Green shoots for businesses tackling sickness absence
Workplace enrichment company, Ambius is urging businesses to consider greening up the office environment with planting as a part of their strategy to tackle the rise in sickness levels. The Office for National Statistics (ONS) has revealed that sickness absence in the workplace has risen to pre-recession levels. According to the ONS, the biggest cause of workplace absence amongst women in Q4 2010 was stress, anxiety and depression.
Jeanette Van Roy, MD of Ambius said: “There are hard facts to prove the link between wellbeing and plants in the workplace, it would be unwise for HR managers and directors to dismiss this as ‘mumbo jumbo’. We know for example plants can reduce depression, anxiety and overall stress.

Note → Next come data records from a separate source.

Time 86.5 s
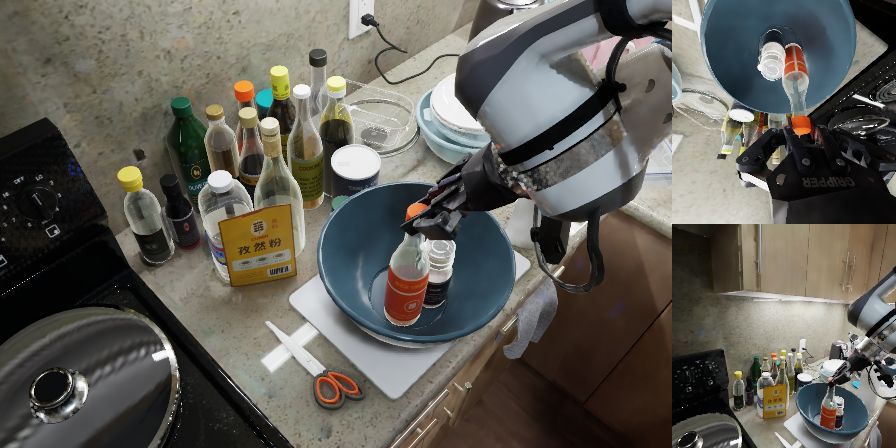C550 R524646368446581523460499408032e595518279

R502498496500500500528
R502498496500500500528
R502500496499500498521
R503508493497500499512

We also know how protective staff can become of their office plants.
Research has showed that office workers with one or more plants in their offices report reductions in*:
- Anxiety - 37%
- Anger - 44%
- Depression - 58%
- Fatigue - 38%
- Confusion - 30%
- Overall negativity - 65%
- Overall stress - 50%
As a consequence, plants at work can be expected to directly increase productivity and performance as people have been shown to report fewer symptoms of ill-health (sometimes attributed to sick building syndrome) including**:
- Sick leave in office staff
- Sick-leave in school children
- Coughing, wheezing
- Sore eyes, nose, throat
- Pain perception
- Lower blood pressure
- Reduce ‘attention fatigue’
- Intentions to leave (save on training new staff)
“For many, a plant in the workplace is their only connection with nature during the working day – indeed we spend on average just 20 minutes outside each day. We know that isn’t good for health and it’s certainly not good for business” concludes Jeanette Van Roy.
*Burchett MD, Torpy F & Brennan J, 2010, Greening the Great Indoors for Human health and wellbeing, Fin. Rep. to Hort. Aust. Ltd.
** Fjeld T, 2002, Effects of plants and artificial daylight on wellbeing and health of office workers, school children and health-care personnel, Proc. Internat. Plants for People Symp., Floriade, Amsterdam, NL.
Fjeld T et al., 1998, Effect of indoor foliage plants on health and discomfort symptoms among office workers, Indoor and Built Environment,7, 4, 204-209.
Lohr VI et al.,1996, Interior plants may improve worker productivity and reduce stress in a windowless environment, Environ. Hort., 14:2, 97-100.
Lohr VI & Pearson-Mims CH, 2000, Physical discomfort may be reduced in the presence of interior plants, HortTechnology 10:1, 53-58.
Park S-H et al., 2002, Pain tolerance effects of ornamental plants in a simulated
hospital patient room Acta Horticulturae 639, 50-52.